¿Habrá alguien a quien le interese auténticamente conversar? ¿Trenzar algo de ese intercambio sincero íntimo, ligero, que nos reúne en torno a la palabra? Porque la conversación, la verdadera, escasea o ha degenerado en monólogo, garrulería, batalla verbal o soporífero discurrir de anécdotas.
Según una vieja tradición, existen algunas reglas de una buena conversación. En primer lugar, no es conveniente hablar demasiado de sí mismo. En relación con ella, figura la prohibición del autoelogio, de contar los sueños o de hacer alarde de riqueza o posición social.
En segundo lugar, no hablar demasiado o, dicho positivamente, ser breve. Esta regla se vincula con la prohibición de monopolizar la conversación. “La conversación no es lo mismo que pronunciar arengas”.
En tercer lugar, respetar los turnos y no interrumpir a los otros. El recíproco intercambio de ideas es básico.
En cuarto lugar figura el principio cooperativo. Es esencial saber escuchar y no ser ofensivo ni contradecir brutalmente. Se admite, sin embargo, que una persona se incorpore a una conversación “con actitud de adversario” y sostenga un legítimo empeño por brillar con ímpetu. Pero sin exagerar. Todo hemos padecido alguna vez al “florero de mesa”.

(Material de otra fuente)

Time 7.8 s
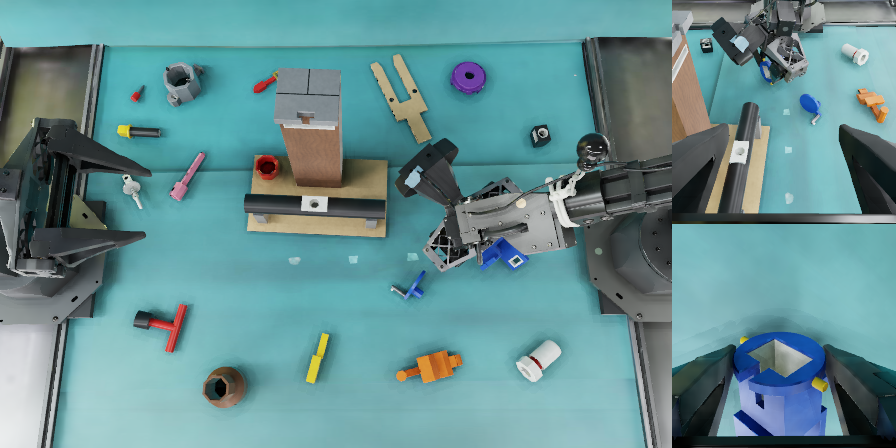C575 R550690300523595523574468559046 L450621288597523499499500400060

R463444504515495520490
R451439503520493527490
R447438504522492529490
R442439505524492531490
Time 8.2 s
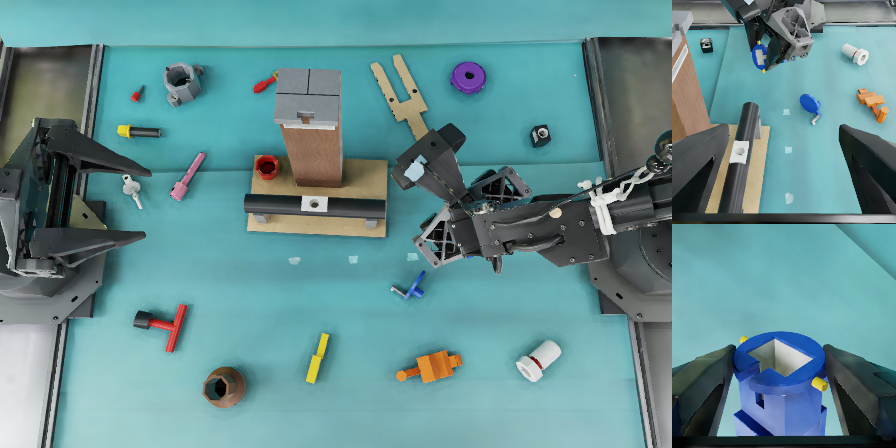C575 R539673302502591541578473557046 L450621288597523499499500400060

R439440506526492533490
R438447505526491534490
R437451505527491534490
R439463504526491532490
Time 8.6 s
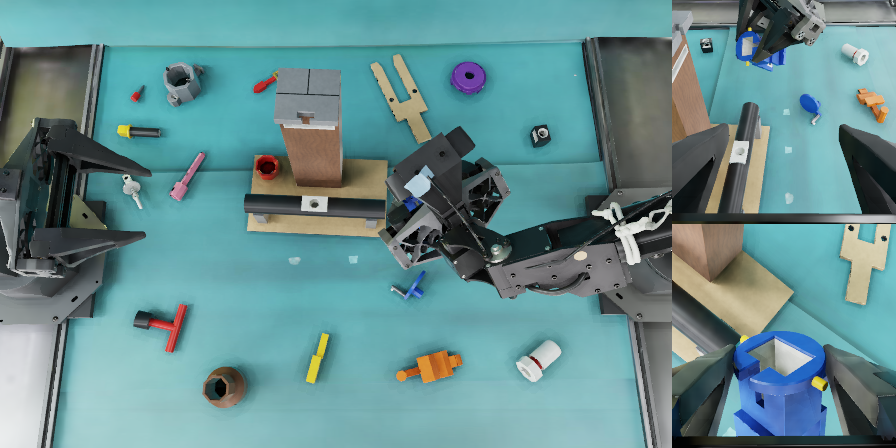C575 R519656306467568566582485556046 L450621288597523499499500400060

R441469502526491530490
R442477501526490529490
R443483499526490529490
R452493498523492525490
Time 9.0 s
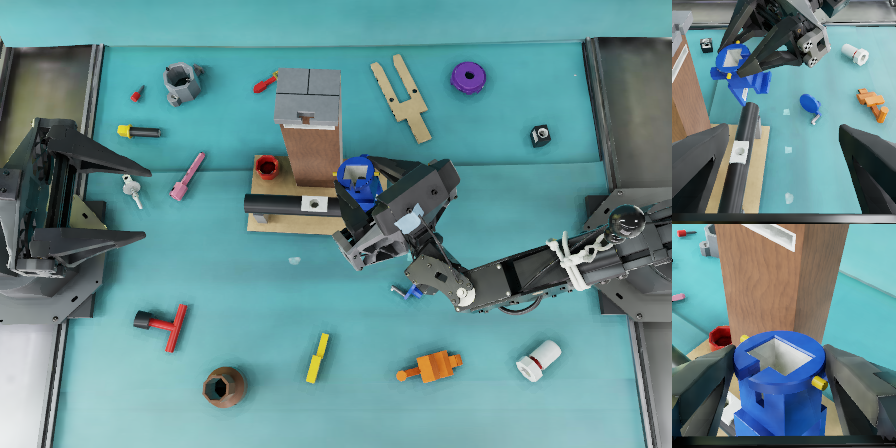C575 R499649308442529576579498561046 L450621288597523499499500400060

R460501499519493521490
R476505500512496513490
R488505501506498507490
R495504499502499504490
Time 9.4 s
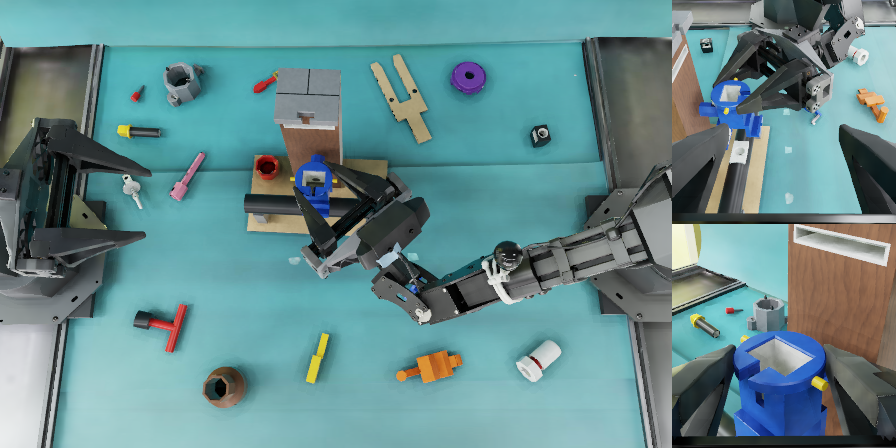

En quinto lugar, la acomodación, esto es, la sensibilidad para la situación y la habilidad para adaptarse a distintos registros o estilos según la ocasión o la naturaleza de los participantes.

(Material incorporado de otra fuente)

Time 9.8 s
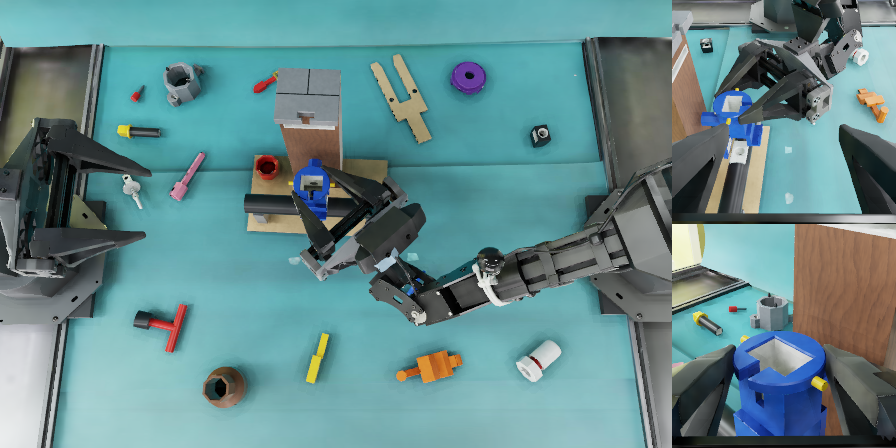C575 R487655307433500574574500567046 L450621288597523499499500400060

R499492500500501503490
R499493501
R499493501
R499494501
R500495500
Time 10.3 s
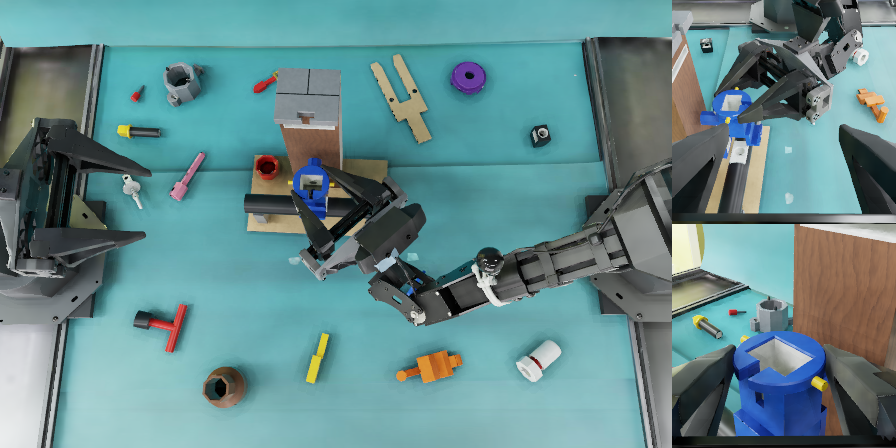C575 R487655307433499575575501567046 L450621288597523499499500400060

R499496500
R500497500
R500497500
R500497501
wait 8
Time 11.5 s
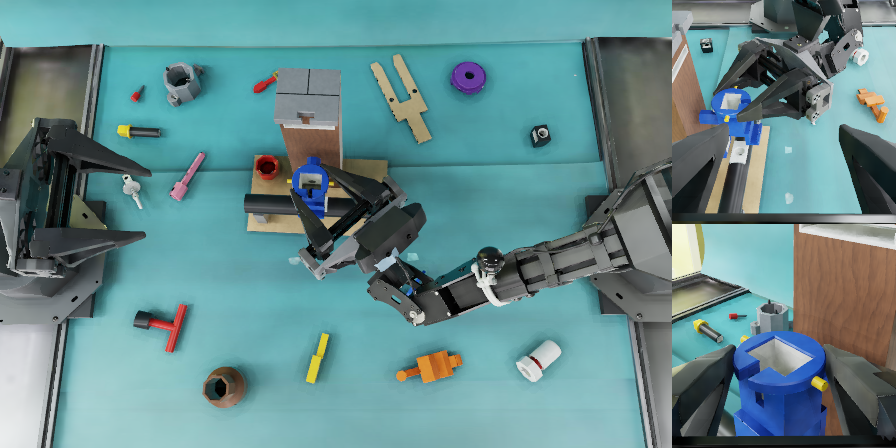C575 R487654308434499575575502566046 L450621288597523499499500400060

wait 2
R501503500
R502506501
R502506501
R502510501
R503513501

En sexto lugar, emplear un lenguaje llano, fácil, comprensible para todos. Esto excluye el lenguaje técnico, hablar a alguien en un idioma que no entiende o en claves que nadie más conoce. Mata la conversación la tendencia a ese lucimiento del hablar demasiado bien, el discurso elocuente y alambicado, el habla forzada o estudiada en extremo. Hay que evitar formas demasiado directas o impertinentes o excesivamente pedantes.
Es molesto, en séptimo lugar, el uso de un tono imperial, sentencioso, tribunicio.

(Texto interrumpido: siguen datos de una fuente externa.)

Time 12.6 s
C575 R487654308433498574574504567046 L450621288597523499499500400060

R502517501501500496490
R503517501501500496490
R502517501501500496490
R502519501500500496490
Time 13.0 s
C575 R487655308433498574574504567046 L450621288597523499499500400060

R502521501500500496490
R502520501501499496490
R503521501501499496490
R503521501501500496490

La espontaneidad es el fuego de una buena conversación. Lo anterior excluye la formalidad excesiva o la afectación ensayada. Al contrario, exige la habilidad para ser ingenioso y diestro en las réplicas rápidas y en el uso respetuoso de bromas y chistes, de la ironía, con mesura, para que la conversación no se deslice hacia la agresión.
Como se advierte de estas modestas recomendaciones es indispensable buscar siempre “la santa mediocridad”.
No me resisto a incluir un principio esencial: “Un silencio oportuno tiene más elocuencia que el discurso”.
En fin, como me apuntó un buen amigo alguna vez, una conversación se fragua con buenos conversadores y todo buen conversador debe ser capaz, en algún momento (no de modo permanente), de infringir estas reglas.